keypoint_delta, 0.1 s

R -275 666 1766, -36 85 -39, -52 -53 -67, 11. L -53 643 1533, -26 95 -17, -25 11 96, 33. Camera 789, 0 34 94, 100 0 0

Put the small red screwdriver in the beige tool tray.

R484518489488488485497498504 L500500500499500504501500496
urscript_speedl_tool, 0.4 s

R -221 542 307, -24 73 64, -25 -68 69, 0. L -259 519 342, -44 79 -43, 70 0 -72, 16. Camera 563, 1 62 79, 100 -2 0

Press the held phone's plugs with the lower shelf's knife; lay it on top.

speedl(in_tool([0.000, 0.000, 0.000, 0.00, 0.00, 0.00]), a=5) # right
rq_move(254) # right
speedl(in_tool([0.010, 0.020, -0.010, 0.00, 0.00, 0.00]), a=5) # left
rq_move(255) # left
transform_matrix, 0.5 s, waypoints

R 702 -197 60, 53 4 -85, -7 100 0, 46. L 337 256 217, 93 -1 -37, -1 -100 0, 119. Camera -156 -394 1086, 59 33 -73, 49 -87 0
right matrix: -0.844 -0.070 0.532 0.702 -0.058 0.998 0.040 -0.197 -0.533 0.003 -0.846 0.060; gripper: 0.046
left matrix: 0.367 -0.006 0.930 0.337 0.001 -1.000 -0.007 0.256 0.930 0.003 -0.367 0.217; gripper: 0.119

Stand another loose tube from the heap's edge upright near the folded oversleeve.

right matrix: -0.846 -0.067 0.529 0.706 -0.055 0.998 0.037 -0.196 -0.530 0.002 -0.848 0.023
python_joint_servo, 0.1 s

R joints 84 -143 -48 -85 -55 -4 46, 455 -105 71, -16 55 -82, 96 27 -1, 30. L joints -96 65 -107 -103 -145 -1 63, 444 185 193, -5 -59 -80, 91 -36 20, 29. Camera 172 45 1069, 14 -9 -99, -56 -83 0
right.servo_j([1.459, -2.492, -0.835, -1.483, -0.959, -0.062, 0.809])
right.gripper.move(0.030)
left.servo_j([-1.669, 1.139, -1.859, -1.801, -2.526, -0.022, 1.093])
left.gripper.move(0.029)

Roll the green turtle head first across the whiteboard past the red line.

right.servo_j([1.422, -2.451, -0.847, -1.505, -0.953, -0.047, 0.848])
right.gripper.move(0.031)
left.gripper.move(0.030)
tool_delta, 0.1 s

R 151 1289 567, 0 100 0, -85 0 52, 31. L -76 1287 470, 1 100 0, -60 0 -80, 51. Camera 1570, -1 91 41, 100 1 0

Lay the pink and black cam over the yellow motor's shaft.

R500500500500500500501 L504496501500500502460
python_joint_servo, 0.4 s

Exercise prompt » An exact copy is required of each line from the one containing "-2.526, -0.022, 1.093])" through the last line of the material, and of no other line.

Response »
left.servo_j([-1.669, 1.139, -1.859, -1.801, -2.526, -0.022, 1.093])
left.gripper.move(0.029)

Roll the green turtle head first across the whiteboard past the red line.

right.servo_j([1.422, -2.451, -0.847, -1.505, -0.953, -0.047, 0.848])
right.gripper.move(0.031)
left.gripper.move(0.030)
tool_delta, 0.1 s

R 151 1289 567, 0 100 0, -85 0 52, 31. L -76 1287 470, 1 100 0, -60 0 -80, 51. Camera 1570, -1 91 41, 100 1 0

Lay the pink and black cam over the yellow motor's shaft.

R500500500500500500501 L504496501500500502460
python_joint_servo, 0.4 s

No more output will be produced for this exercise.